Before I explain the new script, let me explain how the old script worked (source). First, the script would clone MediaWiki core, extensions, skins, and vendor for you. Except it wanted one directory per version being released, so if you wanted to do a security release for 4 MediaWiki versions, then you'd need to have MediaWiki core cloned 4 times! Oh, but since we need to make patch files against the previous release, it'll need to recreate those tarballs (a separate problem), so you now have 8 clones of MediaWiki core. Ouch.

Then comes security patches. These patches are not yet published on Gerrit, and currently only exist as git patch files. The old script required these be in a patches directory, but in a specific naming pattern so the script would know which branch they should be applied to. Mostly this confused releasers and wasn't straightforward.

There were definitely other issues with the old script, but those two were the main motivation for me at least.

Enter makerelease2.py (inital commit). The theory behind this script is to simply archive whatever exists in git. We added the bundled extensions and skins plus vendor as submodules, so we did not have to maintain separate configuration on which extensions should be bundled for which MediaWiki version. This also had the added benefit of making the build more reproducible, as each tag now has a pointer to specific extension commits instead of always using the tip of the release branch.

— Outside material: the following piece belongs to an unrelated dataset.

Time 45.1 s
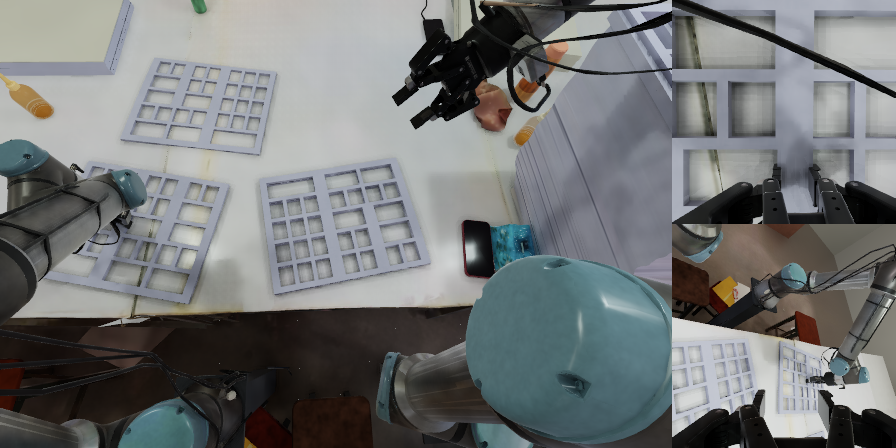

Excluded files can be maintained with .gitattributes rather than by the release script (yet another plus for reproducibility, maybe you can see a pattern :)).

If you're not already familiar, there's a git-archive command, which creates tarballs (or zipballs) based on what is in your repository. Notably, GitHub uses this for their "Download tarball/zipball" feature.

There's only one drawback - git-archive doesn't support submodules. Luckily other people have also run into this limitation, and Kentzo on GitHub wrote a library for this: git-archive-all. It respects .gitattributes, and had nearly all the features we needed. It was missing the ability to unset git attributes, which I submitted a pull request for, and Kentzo fixed up and merged!

So, running the new script: ./makerelease2.py ~/path/to/mw-core 1.31.1. This will spit out two tarballs, one of the mediawiki-core variant (no extensions or skins bundled), and the full mediawiki tarball. You can create a tarball of whatever you want, a tag, branch, a specific commit, etc., and it'll run. Additional checks will kick in if it is a tag, notably that it will verify that $wgVersion matches the tag you're trying to make.

To create a security release, you take a fresh clone of MediaWiki core, apply the security patches to the git tree, and create the new tags. Using the native git tools makes it straightforward to apply the patches, and then once the release has been announced, it can easily be pushed to Gerrit.

If you pass --previous 1.31.0, then it will additionally create a patch file against the previous tarball that you specified. However, instead of trying to recreate that tarball if it doesn't exist, we download that tarball from releases.wikimedia.org. So regardless of any changes to the release scripts, the patch file will definitely apply to the previous tarball (this wasn't true in the past).

The following bugs were fixed by this rewrite:

What's next? This was really only step 1 in the "streamline MediaWiki releases" project. The next step (as outlined by Chad) is to continuously be generating tarballs, and then be generating secret tarballs that also include the current security patches. I don't think any of this is especially technically hard, it will mostly require process improvements with how we handle and manage security patches.